American Enterprise Online
February 13, 2006
By Alan W. Dowd

History doesn’t offer many second chances, but maybe what’s transpiring in the Middle East is the historical equivalent of a mulligan for the transatlantic community.

If the European Union has learned that diplomacy is a means to an end rather than an end in of itself, and if the US has learned that building nations can be harder than winning wars, then the two sides of this essential partnership will be able to overcome the twin terrors in Iran and proto-Palestine. Given the ongoing challenges in Iraq and the go-slow approach with Iran, let’s stipulate that Washington has learned a lesson from the past three years.
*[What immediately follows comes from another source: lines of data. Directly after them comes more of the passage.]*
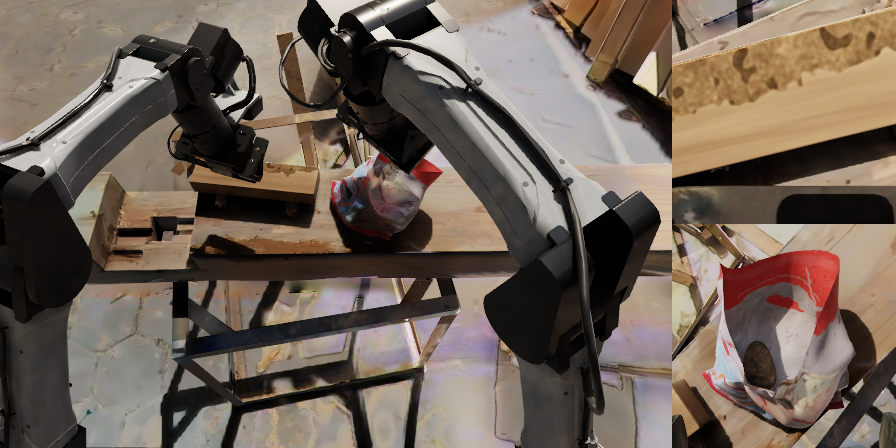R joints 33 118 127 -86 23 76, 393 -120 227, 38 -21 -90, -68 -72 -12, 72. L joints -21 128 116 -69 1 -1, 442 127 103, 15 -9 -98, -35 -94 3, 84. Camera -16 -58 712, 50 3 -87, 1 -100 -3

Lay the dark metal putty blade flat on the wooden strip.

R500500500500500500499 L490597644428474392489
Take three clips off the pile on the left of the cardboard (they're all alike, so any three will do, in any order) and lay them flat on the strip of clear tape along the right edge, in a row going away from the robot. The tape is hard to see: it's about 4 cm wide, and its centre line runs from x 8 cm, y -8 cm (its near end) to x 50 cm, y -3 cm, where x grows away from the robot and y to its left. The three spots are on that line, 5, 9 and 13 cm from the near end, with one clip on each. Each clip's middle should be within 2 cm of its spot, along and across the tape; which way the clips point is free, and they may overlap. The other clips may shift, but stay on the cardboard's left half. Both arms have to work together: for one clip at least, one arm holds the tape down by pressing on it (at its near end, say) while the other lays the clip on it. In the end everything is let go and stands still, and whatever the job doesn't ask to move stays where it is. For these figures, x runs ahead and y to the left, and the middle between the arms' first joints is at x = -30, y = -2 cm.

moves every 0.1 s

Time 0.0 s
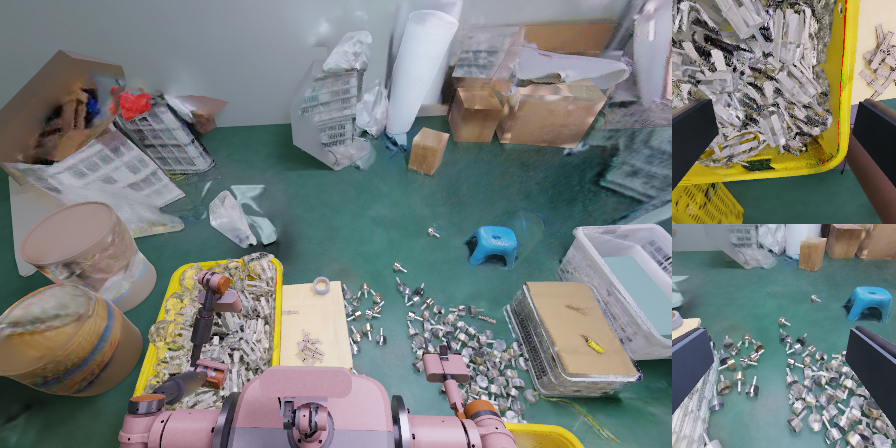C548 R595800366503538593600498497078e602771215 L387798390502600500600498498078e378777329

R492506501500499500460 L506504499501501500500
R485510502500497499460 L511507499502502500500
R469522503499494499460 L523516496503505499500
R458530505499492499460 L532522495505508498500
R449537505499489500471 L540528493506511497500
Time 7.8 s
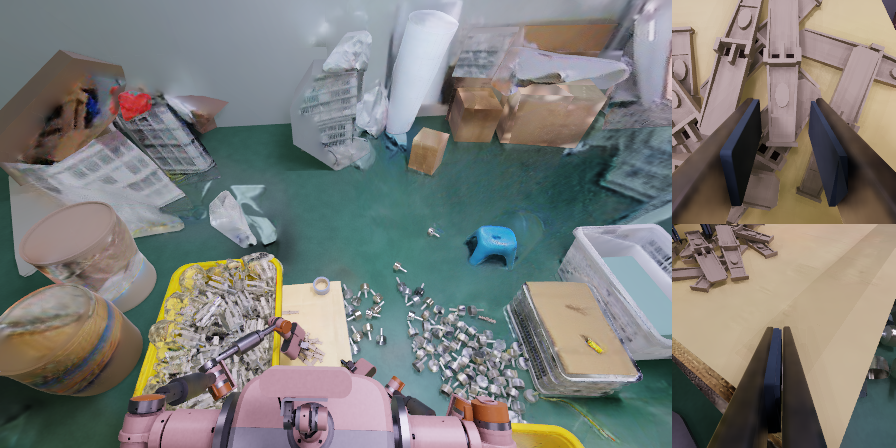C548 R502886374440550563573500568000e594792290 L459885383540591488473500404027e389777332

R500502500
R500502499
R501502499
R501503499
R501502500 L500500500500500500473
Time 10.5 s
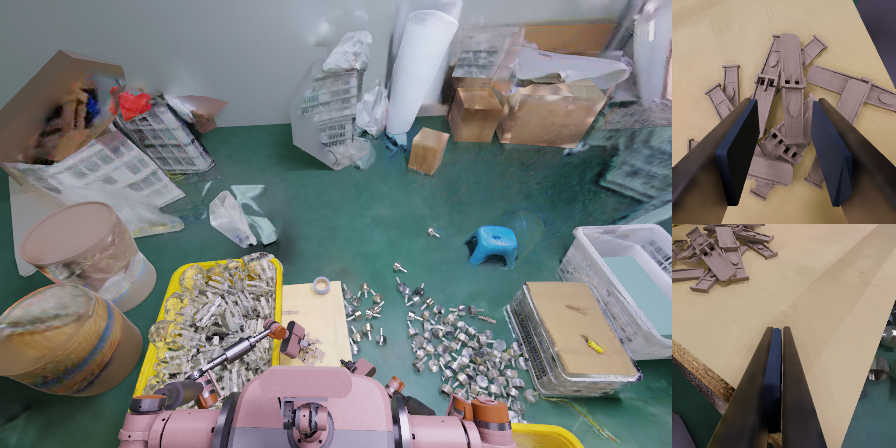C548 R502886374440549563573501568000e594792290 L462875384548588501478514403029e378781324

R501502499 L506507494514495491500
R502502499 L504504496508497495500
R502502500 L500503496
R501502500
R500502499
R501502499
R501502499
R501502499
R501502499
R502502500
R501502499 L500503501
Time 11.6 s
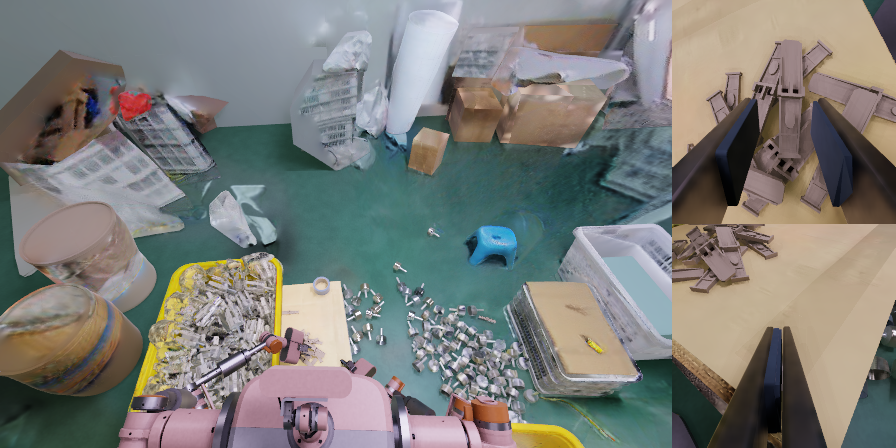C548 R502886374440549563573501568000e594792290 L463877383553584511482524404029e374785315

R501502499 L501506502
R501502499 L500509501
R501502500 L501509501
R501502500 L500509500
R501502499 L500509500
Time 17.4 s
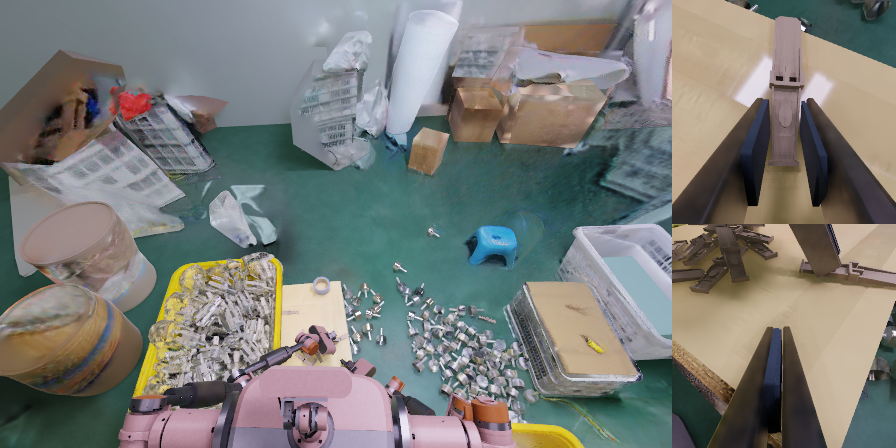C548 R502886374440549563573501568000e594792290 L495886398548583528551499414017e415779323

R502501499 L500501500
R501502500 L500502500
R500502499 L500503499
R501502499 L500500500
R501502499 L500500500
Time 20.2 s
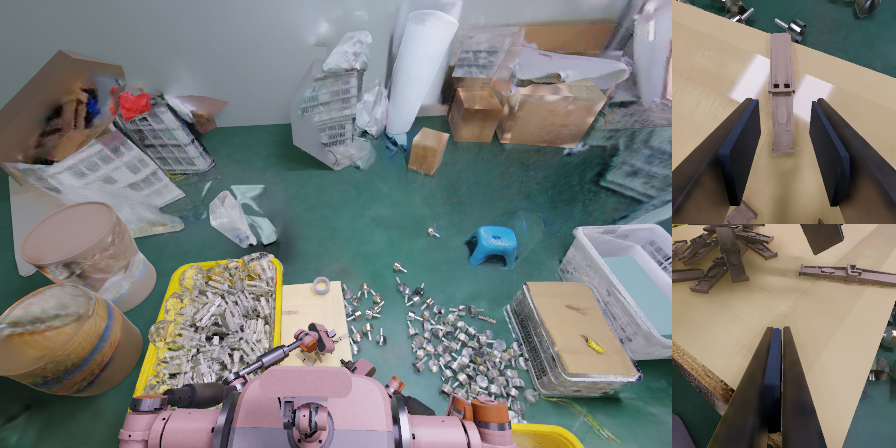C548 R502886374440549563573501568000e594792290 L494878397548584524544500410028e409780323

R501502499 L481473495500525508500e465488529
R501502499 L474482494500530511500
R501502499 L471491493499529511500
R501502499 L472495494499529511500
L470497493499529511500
But has the EU?

Smirking for the cameras, Hamas officials seem to think their democratic victory has inoculated them from any sanctions that might be levied by the EU. Likewise, Iran’s leaders appear undeterred by the distant threat of military action (a reasonable response given the situation in Iraq) or the more imminent threat of diplomatic censure (again, a reasonable response given the West’s dismal diplomatic performance leading up to war in Iraq).

Now, as the Palestinian leadership finally unmasks itself and the UN Security Council belatedly prepares to tackle Tehran’s outlaw nuclear program, Europe should make it clear that neither its aid largesse nor its trade links are entitlements. And before going wobbly, its leaders would do well to remember the constructive contributions a determined Europe can make in the world.
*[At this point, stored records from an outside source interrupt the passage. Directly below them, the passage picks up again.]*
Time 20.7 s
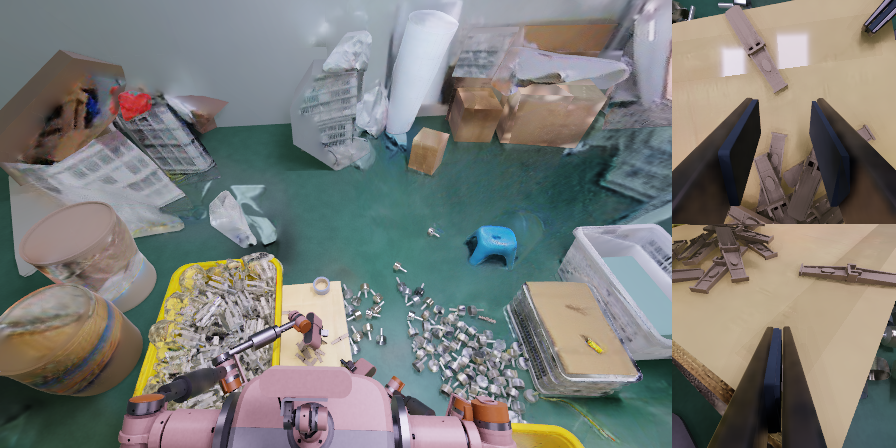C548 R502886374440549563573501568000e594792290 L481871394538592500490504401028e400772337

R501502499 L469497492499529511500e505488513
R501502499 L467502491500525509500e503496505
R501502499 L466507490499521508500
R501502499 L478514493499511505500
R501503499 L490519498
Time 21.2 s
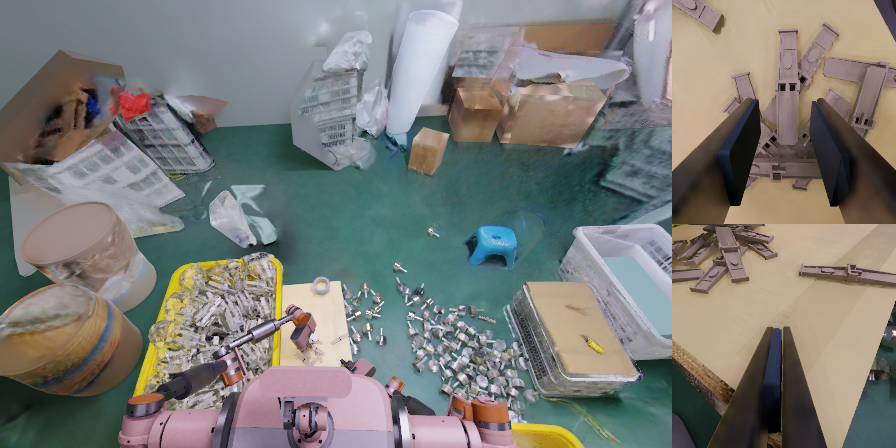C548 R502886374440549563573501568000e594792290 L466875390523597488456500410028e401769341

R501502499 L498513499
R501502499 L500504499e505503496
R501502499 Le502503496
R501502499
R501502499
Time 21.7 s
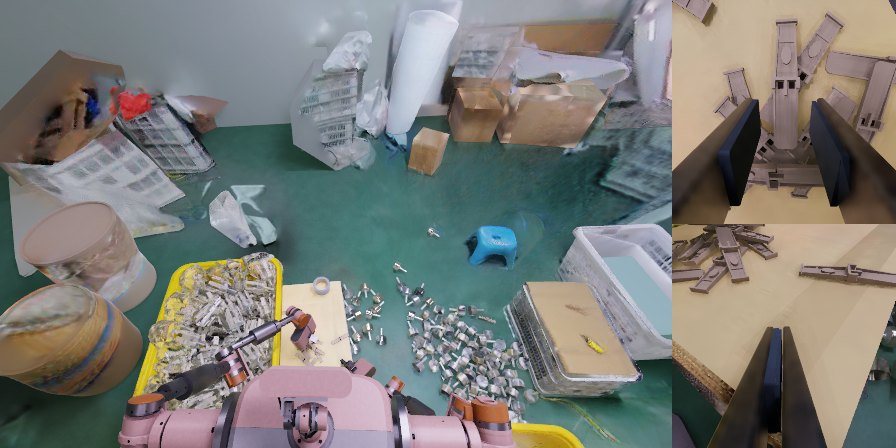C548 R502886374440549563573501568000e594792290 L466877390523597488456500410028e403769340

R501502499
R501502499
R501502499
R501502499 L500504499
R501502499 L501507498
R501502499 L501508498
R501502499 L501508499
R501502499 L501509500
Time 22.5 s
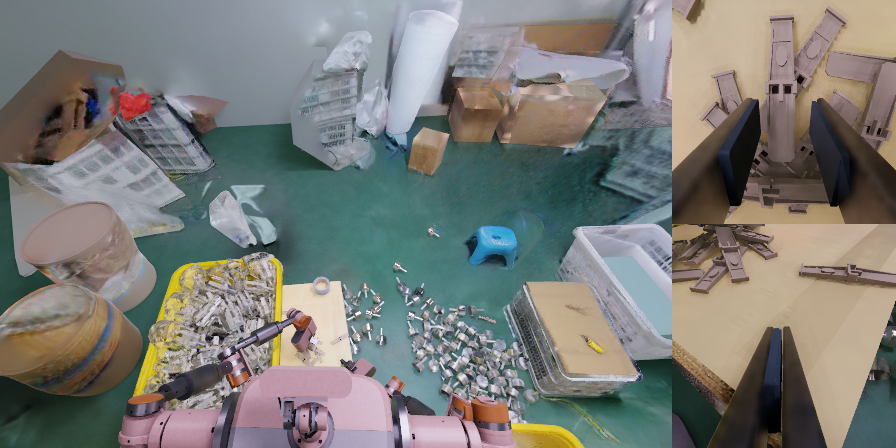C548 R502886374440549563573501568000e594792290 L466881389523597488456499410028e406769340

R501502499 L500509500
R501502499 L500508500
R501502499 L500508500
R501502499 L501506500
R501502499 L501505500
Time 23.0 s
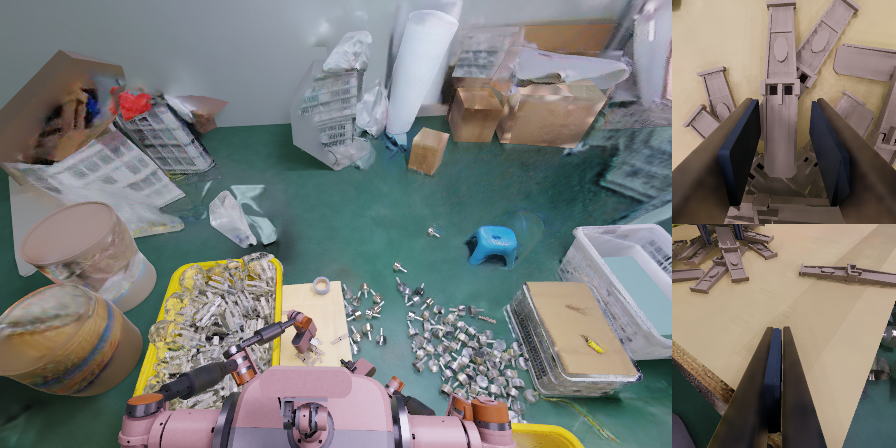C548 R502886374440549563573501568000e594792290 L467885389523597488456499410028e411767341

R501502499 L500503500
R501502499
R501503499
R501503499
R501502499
It pays to recall that European governments have, in the past, flexed their economic muscle to force rogues and outliers to change behavior. In fact, our European allies have even helped carry out regime change (gasp).

Consider the case of South Africa. In 1985, what was then the Common Market joined Washington in imposing sanctions against the ugly apartheid regime. Under the initial battery of sanctions, Western Europe embargoed oil, military hardware and expertise, and nuclear technology. Later, import bans on South African gold, iron and steel were added. Not only did the embargo stigmatize South Africa, it also hit the government and its patrons where it counted—in the wallet. Prior to the embargo, iron, steel and gold exports to Europe accounted for $700 million in South African income. 
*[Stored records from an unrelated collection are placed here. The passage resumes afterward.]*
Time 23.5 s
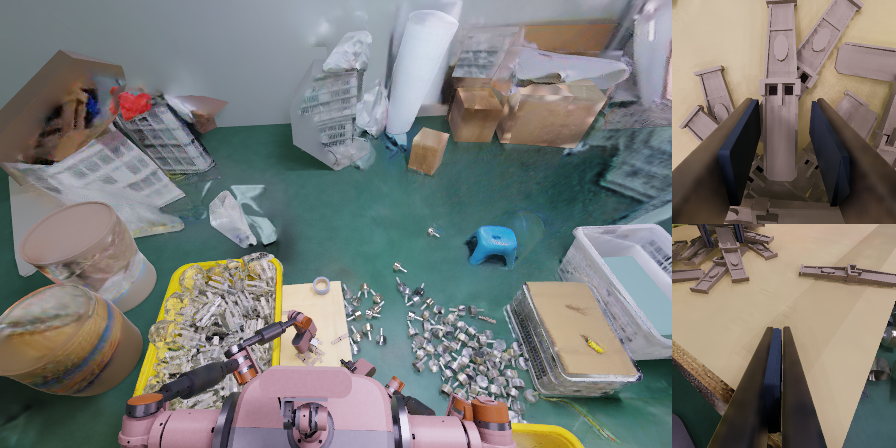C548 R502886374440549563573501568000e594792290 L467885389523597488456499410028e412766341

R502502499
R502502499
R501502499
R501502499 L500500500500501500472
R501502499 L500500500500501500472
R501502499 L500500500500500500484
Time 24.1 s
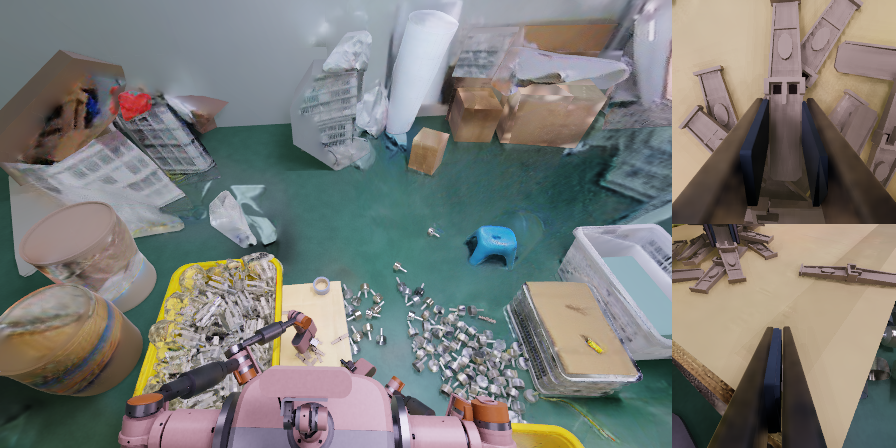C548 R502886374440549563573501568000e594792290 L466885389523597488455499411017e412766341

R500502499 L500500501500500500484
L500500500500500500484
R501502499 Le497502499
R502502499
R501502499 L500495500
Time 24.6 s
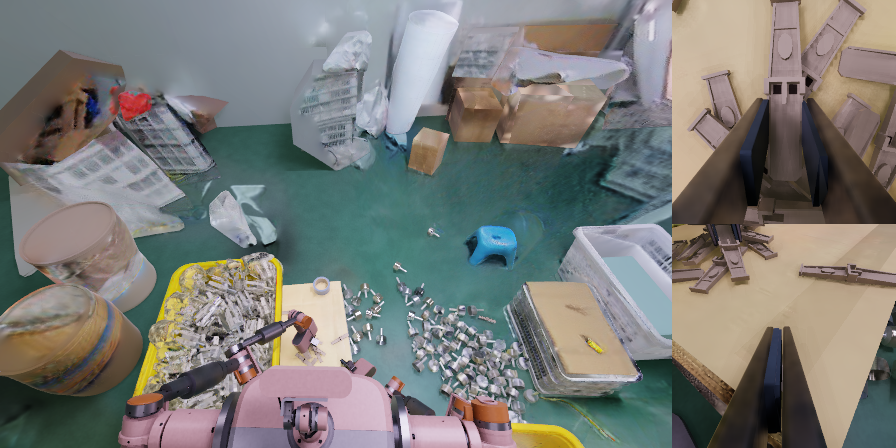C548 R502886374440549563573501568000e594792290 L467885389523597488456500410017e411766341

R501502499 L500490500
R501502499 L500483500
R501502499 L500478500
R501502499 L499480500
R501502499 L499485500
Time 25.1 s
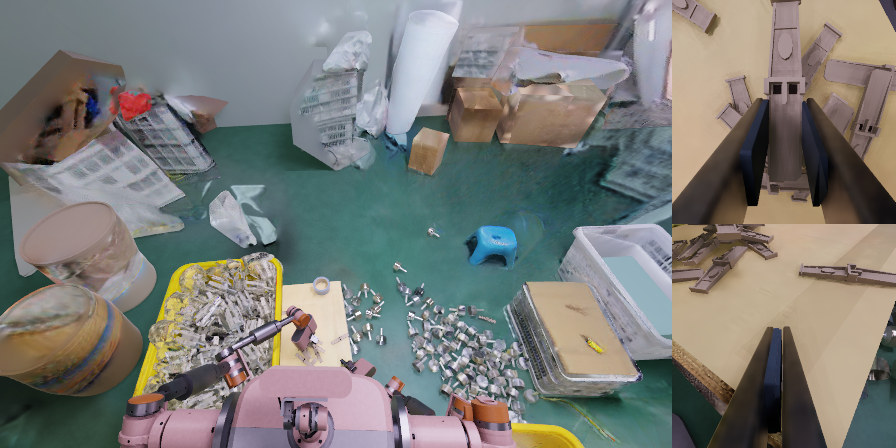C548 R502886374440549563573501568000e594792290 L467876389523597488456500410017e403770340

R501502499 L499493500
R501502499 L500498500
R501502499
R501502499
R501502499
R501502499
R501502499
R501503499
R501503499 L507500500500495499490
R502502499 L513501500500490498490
Thanks in large measure to international sanctions, South Africa was peacefully transformed, and apartheid became a part of history.

Likewise, Western Europe played a central role in transforming Eastern Europe after the collapse of communism. By giving Eastern European governments a range of economic, political, human rights and military standards to achieve, the EU (and its forerunner, the European Community) helped resuscitate what communism had left for dead. And by giving Eastern Europe aid and trade opportunities, the wealthy West gave the once-orphaned East hope.

In 2004, the EU added ten new countries, most from Europe’s eastern half. Just fifteen years earlier, eight of those countries were under communist domination. Three of them (the Baltics) were still lashed to the Soviet Union in the 1990s.

This impressive feat of European enlargement has been successful precisely because the EU set standards for acceptable behavior, aid and assistance.

In a similar manner, the EU wielded its aid-and-trade stick to force Belgrade to hand over Serbian strongman Slobodan Milosevic in 2001. Using the carrots and sticks of possible membership or possible isolation, the EU is now pressing the Serbs to turn over other architects of ethnic cleansing. In nearby Kosovo, the EU has worked with NATO, the OSCE and UN to build an economy, hold elections, stand up a government and midwife the war-torn province toward something close to statehood. 

With the power of the purse and the promise of investment, the EU is promoting political and economic reforms from the borders of Russia to the shores of Africa. For instance, the EU’s Mediterranean Partnership is laying the groundwork for a free-trade area that could unite virtually every nation bordering the Med. In Ukraine and Georgia, the EU has exerted its will to ensure free elections and regional stability along Europe’s still-volatile borderlands.

But why stop there? Holding the keys to 15 percent of Iran’s exports and almost 30 percent of its imports, Europe can punish Tehran for its nuclear gamesmanship. And since the EU accounts for about a third of the Gaza government’s budget, Europe can use more than words to condemn the ghastly designs of Hamas.

Simply put, in partnership with the US, Europe has the capability to effect real change. It also has the right and the responsibility to set standards of acceptable behavior for its trading partners and aid recipients. Now it must summon the will to enforce those standards and promote our shared values in the Middle East.